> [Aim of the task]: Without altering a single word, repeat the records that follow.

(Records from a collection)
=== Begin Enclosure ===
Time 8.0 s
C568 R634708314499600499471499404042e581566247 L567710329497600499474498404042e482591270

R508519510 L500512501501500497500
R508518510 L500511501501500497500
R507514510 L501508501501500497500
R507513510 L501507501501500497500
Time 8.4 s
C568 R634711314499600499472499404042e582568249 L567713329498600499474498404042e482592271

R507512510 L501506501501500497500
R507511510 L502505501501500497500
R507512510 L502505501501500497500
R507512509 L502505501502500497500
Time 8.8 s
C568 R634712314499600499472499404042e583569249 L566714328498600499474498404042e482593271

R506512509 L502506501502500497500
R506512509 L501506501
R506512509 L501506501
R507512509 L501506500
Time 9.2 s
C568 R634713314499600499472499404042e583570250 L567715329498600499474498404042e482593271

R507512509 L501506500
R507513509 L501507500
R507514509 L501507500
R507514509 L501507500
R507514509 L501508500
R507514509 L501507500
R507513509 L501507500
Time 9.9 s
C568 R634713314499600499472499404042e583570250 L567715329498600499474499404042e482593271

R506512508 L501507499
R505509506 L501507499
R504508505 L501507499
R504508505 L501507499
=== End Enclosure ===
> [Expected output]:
Time 8.0 s
C568 R634708314499600499471499404042e581566247 L567710329497600499474498404042e482591270

R508519510 L500512501501500497500
R508518510 L500511501501500497500
R507514510 L501508501501500497500
R507513510 L501507501501500497500
Time 8.4 s
C568 R634711314499600499472499404042e582568249 L567713329498600499474498404042e482592271

R507512510 L501506501501500497500
R507511510 L502505501501500497500
R507512510 L502505501501500497500
R507512509 L502505501502500497500
Time 8.8 s
C568 R634712314499600499472499404042e583569249 L566714328498600499474498404042e482593271

R506512509 L502506501502500497500
R506512509 L501506501
R506512509 L501506501
R507512509 L501506500
Time 9.2 s
C568 R634713314499600499472499404042e583570250 L567715329498600499474498404042e482593271

R507512509 L501506500
R507513509 L501507500
R507514509 L501507500
R507514509 L501507500
R507514509 L501508500
R507514509 L501507500
R507513509 L501507500
Time 9.9 s
C568 R634713314499600499472499404042e583570250 L567715329498600499474499404042e482593271

R506512508 L501507499
R505509506 L501507499
R504508505 L501507499
R504508505 L501507499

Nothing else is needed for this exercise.